War is waged with tanks, bullets and air attacks — and also with banks as battlefields, interest rates as weapons of economic mass destruction.
A fusillade of sanctions by the west against Russia, and its aggression against Ukraine, is having its desired impact.
The United States, the United Kingdom, dozens of European countries, Oceania and Japan announced sweeping sanctions Thursday (Feb. 24) against Russia.
Read more: Biden, European Leaders Double Down on Russia Sanctions
The goal has been to bring Russia’s economy to its proverbial knees and ostensibly hobble its efforts to attack Ukraine.
There are signs, already, that the West’s concerted efforts are working.
The ruble is cashing, down by more than 25% in the last few days, and it is now worth less than one U.S. cent. That devaluation comes as the West has targeted Russian bank operations. Most recently, on Monday (Feb. 28), the U.S. has prohibited Russia’s central bank from dollar transactions.

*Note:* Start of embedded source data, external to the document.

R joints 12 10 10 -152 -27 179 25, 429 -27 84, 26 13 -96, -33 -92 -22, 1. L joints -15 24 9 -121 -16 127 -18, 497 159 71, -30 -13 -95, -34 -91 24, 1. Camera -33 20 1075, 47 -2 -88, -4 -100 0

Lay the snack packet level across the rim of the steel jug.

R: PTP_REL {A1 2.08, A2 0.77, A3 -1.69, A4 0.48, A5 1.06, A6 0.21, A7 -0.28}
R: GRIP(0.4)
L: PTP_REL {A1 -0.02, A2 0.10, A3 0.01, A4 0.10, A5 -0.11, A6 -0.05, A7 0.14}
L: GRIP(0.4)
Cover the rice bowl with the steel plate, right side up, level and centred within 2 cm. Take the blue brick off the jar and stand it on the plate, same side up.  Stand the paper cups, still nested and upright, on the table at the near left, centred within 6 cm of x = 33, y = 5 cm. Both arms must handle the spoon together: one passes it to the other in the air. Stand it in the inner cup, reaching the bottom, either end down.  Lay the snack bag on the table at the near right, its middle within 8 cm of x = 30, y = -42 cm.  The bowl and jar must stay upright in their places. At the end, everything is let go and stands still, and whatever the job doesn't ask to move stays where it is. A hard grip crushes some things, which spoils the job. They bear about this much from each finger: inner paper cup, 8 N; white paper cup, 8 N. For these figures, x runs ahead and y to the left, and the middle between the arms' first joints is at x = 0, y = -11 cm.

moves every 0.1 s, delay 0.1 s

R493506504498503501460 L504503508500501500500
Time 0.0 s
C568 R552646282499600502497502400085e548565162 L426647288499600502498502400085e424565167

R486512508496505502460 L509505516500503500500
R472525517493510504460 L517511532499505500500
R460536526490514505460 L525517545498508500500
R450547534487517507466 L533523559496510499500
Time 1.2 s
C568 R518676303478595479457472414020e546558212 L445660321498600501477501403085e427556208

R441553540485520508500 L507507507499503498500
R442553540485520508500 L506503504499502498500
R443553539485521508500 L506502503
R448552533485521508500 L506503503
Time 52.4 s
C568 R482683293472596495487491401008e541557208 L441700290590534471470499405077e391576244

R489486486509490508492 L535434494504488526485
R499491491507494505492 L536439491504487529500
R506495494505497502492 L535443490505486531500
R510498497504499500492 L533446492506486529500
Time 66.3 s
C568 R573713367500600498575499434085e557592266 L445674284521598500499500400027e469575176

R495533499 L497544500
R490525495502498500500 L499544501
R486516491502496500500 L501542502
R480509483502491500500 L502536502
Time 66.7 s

A significant percentage of Russia’s foreign exchange (FX) and trade activity is denominated in dollars. That means that the country cannot access the dollars it has traditionally kept in reserve – and, by extension, dollars cannot be used to counteract the impact of sanctions, or as a way to help prop up the ruble.

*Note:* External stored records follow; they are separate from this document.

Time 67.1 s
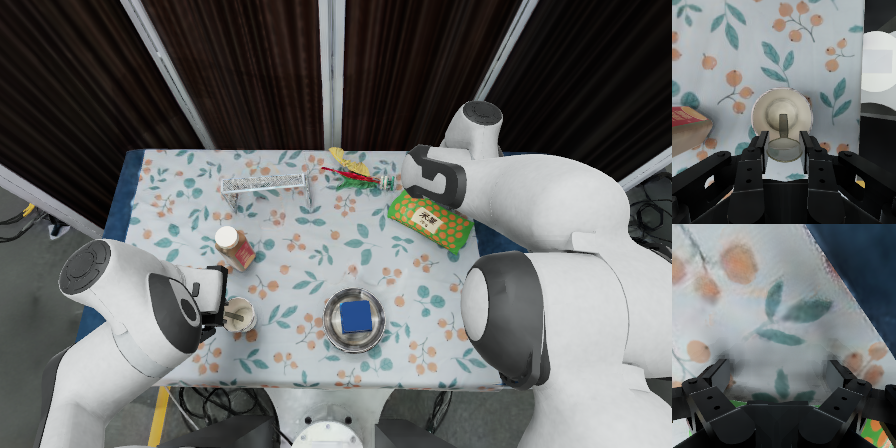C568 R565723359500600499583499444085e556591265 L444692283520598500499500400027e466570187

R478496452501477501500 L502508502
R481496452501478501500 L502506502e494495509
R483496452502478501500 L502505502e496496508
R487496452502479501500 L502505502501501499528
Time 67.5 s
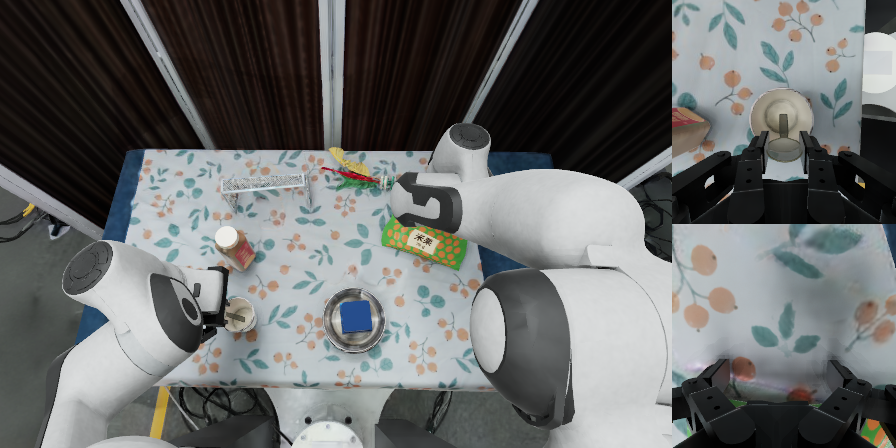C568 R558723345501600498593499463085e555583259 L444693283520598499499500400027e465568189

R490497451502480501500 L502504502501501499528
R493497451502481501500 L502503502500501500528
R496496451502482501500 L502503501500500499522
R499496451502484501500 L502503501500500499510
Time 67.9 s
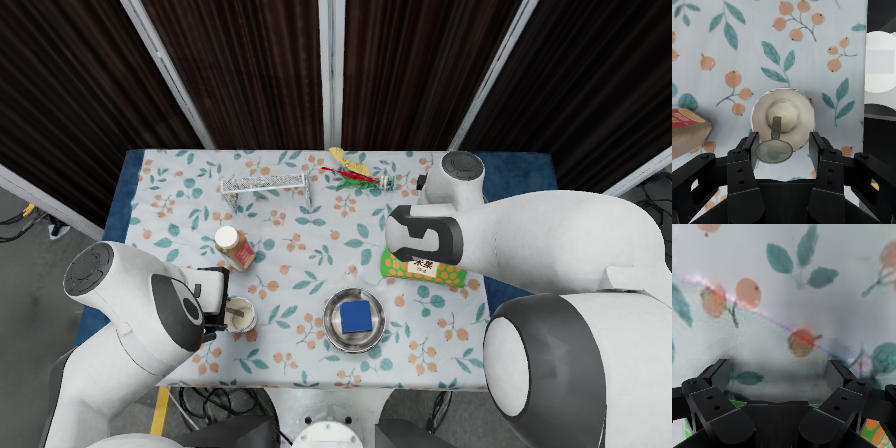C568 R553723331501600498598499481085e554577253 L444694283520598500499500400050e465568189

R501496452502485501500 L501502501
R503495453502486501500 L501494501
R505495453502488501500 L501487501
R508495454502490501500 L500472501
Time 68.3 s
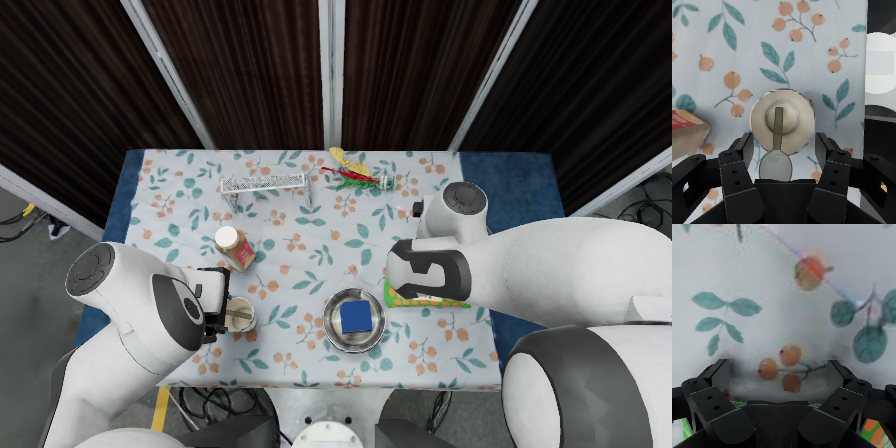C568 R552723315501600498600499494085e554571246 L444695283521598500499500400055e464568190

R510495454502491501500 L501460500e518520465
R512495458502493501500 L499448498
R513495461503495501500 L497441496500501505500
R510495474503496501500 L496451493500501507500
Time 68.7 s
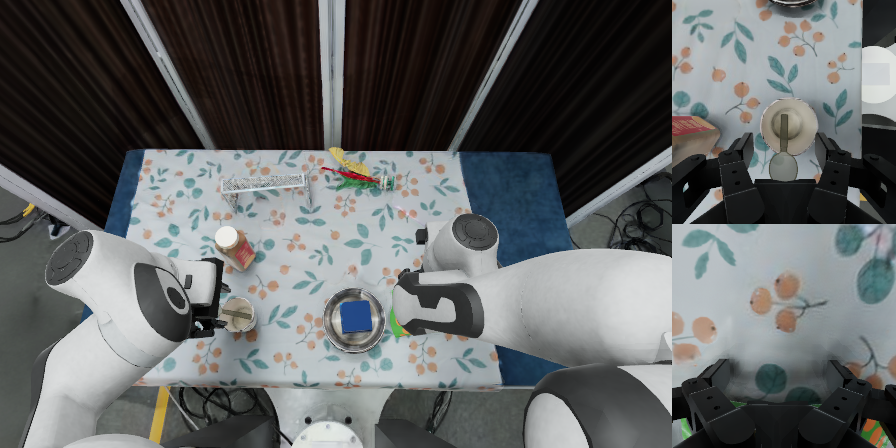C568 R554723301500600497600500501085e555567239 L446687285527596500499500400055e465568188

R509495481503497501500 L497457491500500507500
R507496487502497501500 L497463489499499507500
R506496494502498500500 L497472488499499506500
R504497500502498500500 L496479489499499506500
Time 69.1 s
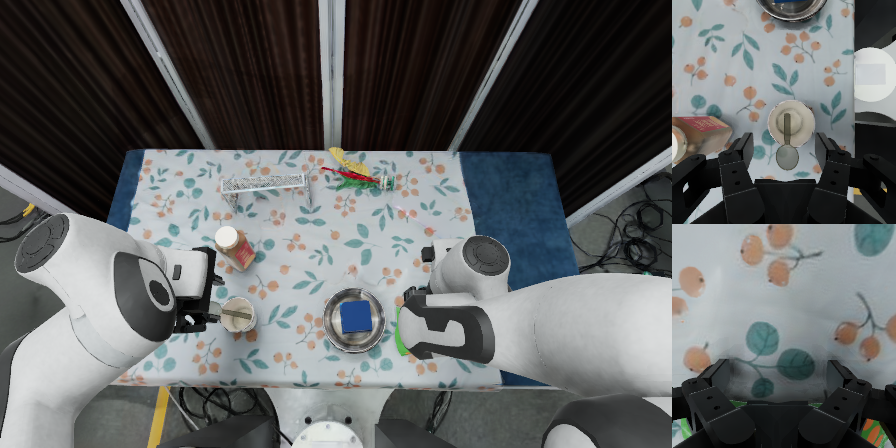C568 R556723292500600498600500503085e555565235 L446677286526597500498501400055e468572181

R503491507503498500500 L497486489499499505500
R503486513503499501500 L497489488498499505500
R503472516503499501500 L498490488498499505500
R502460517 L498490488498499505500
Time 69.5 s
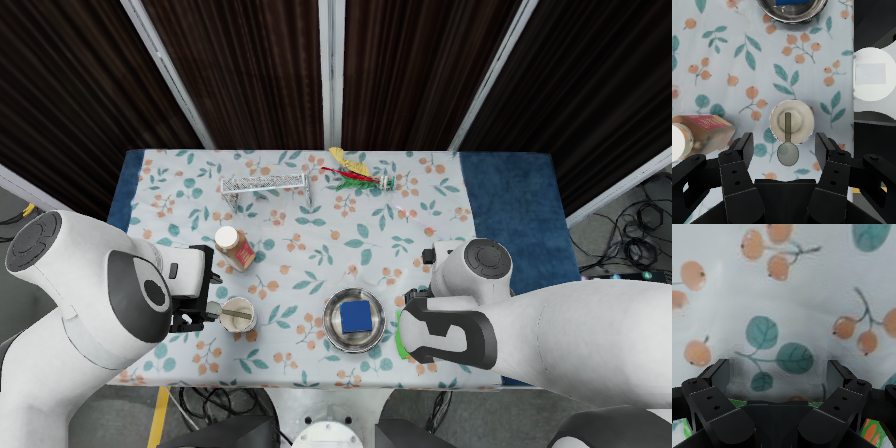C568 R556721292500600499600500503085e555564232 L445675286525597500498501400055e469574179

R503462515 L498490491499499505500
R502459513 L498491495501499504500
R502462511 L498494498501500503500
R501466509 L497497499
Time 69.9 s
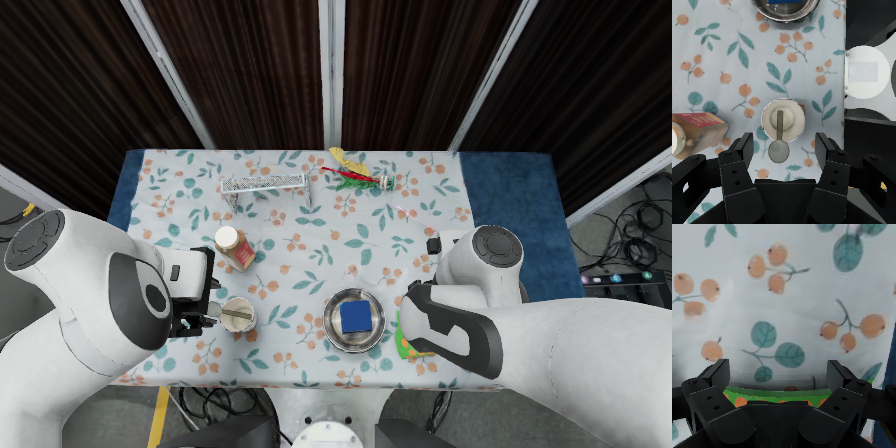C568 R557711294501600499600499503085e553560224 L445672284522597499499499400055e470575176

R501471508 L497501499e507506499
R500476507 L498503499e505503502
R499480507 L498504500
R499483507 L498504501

See more: US, Europe Levy Russia Sanctions, But All-out SWIFT Ban Not Likely Yet
Rising Interest Rates and SWIFT Bans
The Russian central bank has in turn more than doubled its interest rate to more than 20% in a bid to halt the slide in the ruble, which has devastating impact on the home front, where consumers must grapple with paying enormous sums for everyday goods and services. The threat of bank runs remains present, although they are not materializing (yet) in widespread form.
The Russian stock market was closed, and stock markets are key indicators of sentiment about economic and company-specific prospects. If stock prices plummet when the markets are reopened, companies will find it harder to raise capital (and top lines suffer amid economic collapse).
In the meantime, the most onerous sanctions emerged. Over the weekend, we’ve seen steps to use the SWIFT payments system as a weapon. The West has said it will block a limited number of (thus far unnamed) Russian banks from the SWIFT system. That messaging system is critical for cross-border payments, and in a sense is the glue that keeps international trade cemented. Thus, by keeping Russian banks off the system, the banks cannot work with other banks to get transactions done, which in turn makes everyday commercial commerce cost prohibitive.
Call it economic pain by a thousand cuts — but it remains to be seen whether economic sanctions against Russia have the desired effect.